Recycles dryer sheets
Joined
Mar 4, 2016
Messages
85
I worked my tail off since I was 17 doing a military career and as many jobs on the side that I could. I retired in 2018, and was all set to FIRE. HOWEVER, I find that I’m now taking care of more people and spending significantly more money to help others.

To the point that I’ve been looking for a job. YUCK

I feel like I failed achieving my dreams , but, then on the same time, I’m glad I can help out family.

Thus far, 2019 has been a horrible year for me financially, I’ve depleted my cash on hand by over 50%, which puts my family into a bind if another emergency happens. In theory I went from 4-5 years COH, to about 1-1.5. I’m trying to unload real estate assets, but, they are not moving at all.

Anyways, early retirement is awesome. I’m just frustrated that I’m getting derailed. And I’m here to vent.

P.s. I think when people find out that I’m retired and my wife is a stay at home mom, people have certain expectations of you.
 
Can you provide some more info on who you are supporting and why? It could lead to some advice on perhaps if there are any alternative routes.
 
... I’ve depleted my cash on hand by over 50%, which puts my family into a bind if another emergency happens.

Thanks for sharing. The second-largest expense item in my budget is allocation to reserves for non-recurring expenses (largest expense item = taxes). I wonder how many FIRE-dreamers adequately plan for such expenses. It's nice of you to help others - sorry for the financial stress. :flowers:
 
Thanks for sharing. The second-largest expense item in my budget is allocation to reserves for non-recurring expenses (largest expense item = taxes). I wonder how many FIRE-dreamers adequately plan for such expenses. It's nice of you to help others - sorry for the financial stress. :flowers:

I have a plan to relocate my parents, however, until the house sells, I'm left holding the bag.

I might have underestimated my cash requirements, based on what is happening now.

I guess its back to the grind for more pain :facepalm:
 
Sorry to hear about your frustrations but it's really special and important that you are helping your family. I FIRE'D late last year at age 51. The last 6 months were the toughest but most rewarding time of my life. I was a caregiver to my father at home who battled COPD for the last several years. He's in a better place now and he is resting in peace.
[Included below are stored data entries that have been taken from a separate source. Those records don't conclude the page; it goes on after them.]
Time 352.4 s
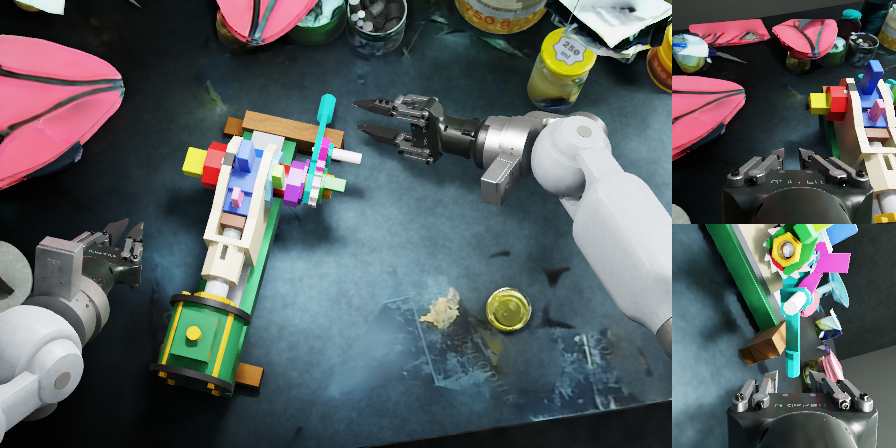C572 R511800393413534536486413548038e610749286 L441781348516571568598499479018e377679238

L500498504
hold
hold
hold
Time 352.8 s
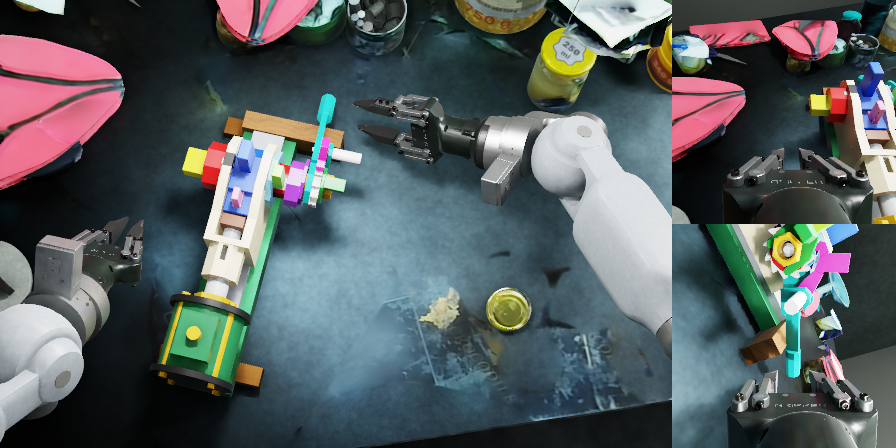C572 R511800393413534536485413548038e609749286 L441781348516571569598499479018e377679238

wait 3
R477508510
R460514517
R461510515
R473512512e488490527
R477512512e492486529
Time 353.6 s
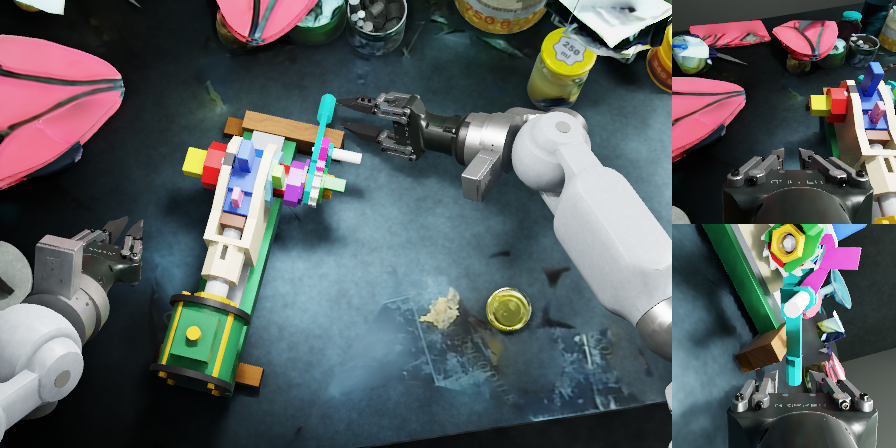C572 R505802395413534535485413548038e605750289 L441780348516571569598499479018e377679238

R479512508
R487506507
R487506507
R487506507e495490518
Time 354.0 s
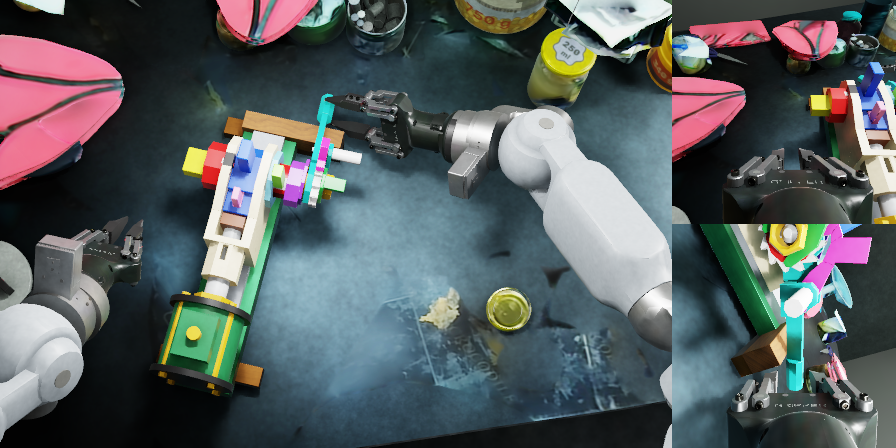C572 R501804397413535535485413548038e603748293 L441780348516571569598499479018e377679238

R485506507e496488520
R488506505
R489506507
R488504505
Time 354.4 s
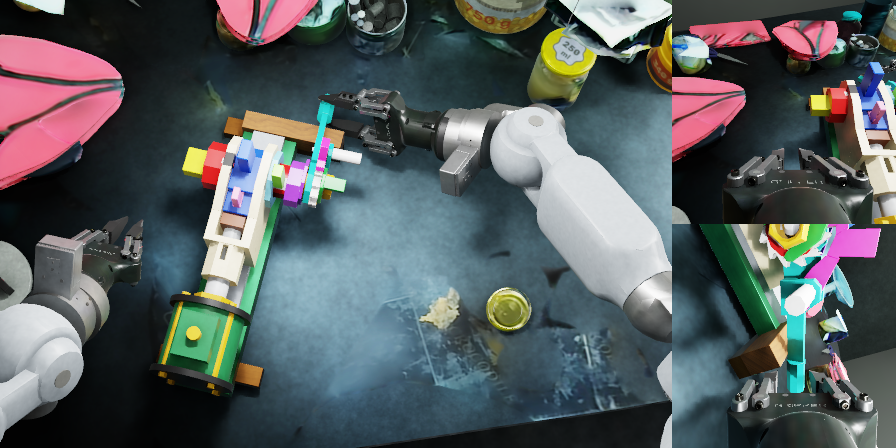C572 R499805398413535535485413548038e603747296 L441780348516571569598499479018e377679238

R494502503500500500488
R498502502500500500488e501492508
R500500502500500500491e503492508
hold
I miss you, Pa.
 
Sorry to hear about your frustrations but it's really special and important that you are helping your family. I FIRE'D late last year at age 51. The last 6 months were the toughest but most rewarding time of my life. I was a caregiver to my father at home who battled COPD for the last several years. He's in a better place now and he is resting in peace. I miss you, Pa.
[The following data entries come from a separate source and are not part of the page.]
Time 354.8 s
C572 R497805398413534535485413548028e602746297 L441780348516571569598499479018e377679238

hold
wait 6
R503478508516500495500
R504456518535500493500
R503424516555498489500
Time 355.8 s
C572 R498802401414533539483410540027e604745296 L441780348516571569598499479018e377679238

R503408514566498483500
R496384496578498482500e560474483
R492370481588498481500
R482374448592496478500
I strongly dislike that I'm looking for a job. But, on the same time, I believe my priorities are correct. Hence the venting :)
 
I strongly dislike that I'm looking for a job. But, on the same time, I believe my priorities are correct. Hence the venting :)
A lot of very high quality people on this board. It is good to read about these behaviors.

Congratulations to you.

Ha
 
P.s. I think when people find out that I’m retired and my wife is a stay at home mom, people have certain expectations of you.
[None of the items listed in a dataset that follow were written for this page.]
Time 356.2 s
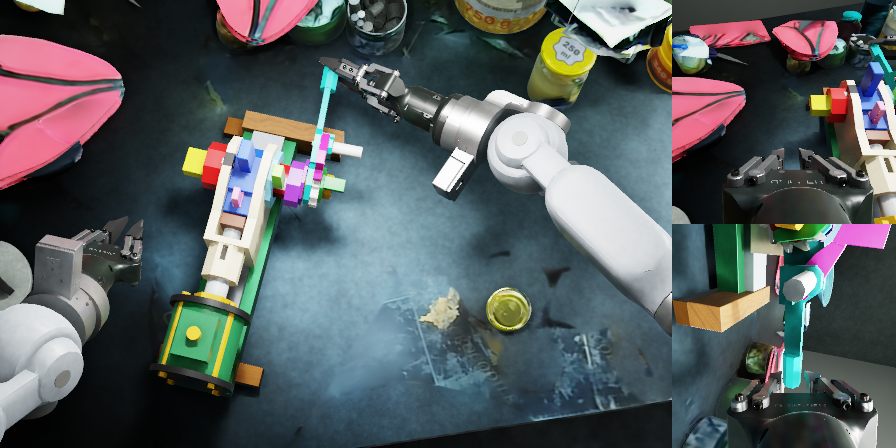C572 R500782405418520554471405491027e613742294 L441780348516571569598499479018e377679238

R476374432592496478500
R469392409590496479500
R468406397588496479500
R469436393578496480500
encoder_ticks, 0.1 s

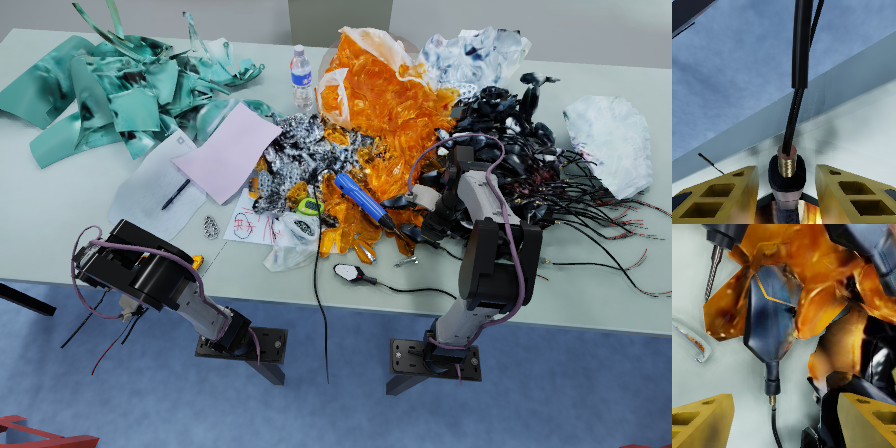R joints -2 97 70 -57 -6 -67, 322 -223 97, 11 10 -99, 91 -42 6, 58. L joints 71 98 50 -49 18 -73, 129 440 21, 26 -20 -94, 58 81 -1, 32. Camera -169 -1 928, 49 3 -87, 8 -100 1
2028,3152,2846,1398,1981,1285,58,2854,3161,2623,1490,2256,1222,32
I can relate to this. I've been a SAHM throughout my 26 year marriage. I had new neighbors try to use me as an unpaid babysitter for their 3 kids, even after I became pregnant with my second child and my first child was still under 2. It didn't start out that way. It progressed in an underhanded way. I had to put a stop to it.

I became a partial caregiver to my grandmother not long after that. I loved her dearly and she'd done so much for me. She'd practically raised me. It didn't occur to me to say no. It was manageable at first, just over the weekend at our house. Then it became 3 days, then 4 days. She was spending more time at our house than her son's house. He and his wife started refusing to take her to needed appointments, etc. When I objected to this, I was told that since I didn't work and they did, etc. Not work? Maybe not for pay, but I had a 3 year old and an infant. :mad:

People don't have a right to expect anything of you, just because they're working and you're not, or because you have more money than they do. Period.
 
If they cannot afford it on their own, perhaps they need to move.

+1

It seems as though there are no shortage of people who get roped into supporting their elderly parents, as evidenced by another recent thread. I'm all for helping within reason, but not to the detriment of one's own financial well-being and peace of mind.
 
Thus far, 2019 has been a horrible year for me financially, I’ve depleted my cash on hand by over 50%, which puts my family into a bind if another emergency happens. In theory I went from 4-5 years COH, to about 1-1.5. I’m trying to unload real estate assets, but, they are not moving at all.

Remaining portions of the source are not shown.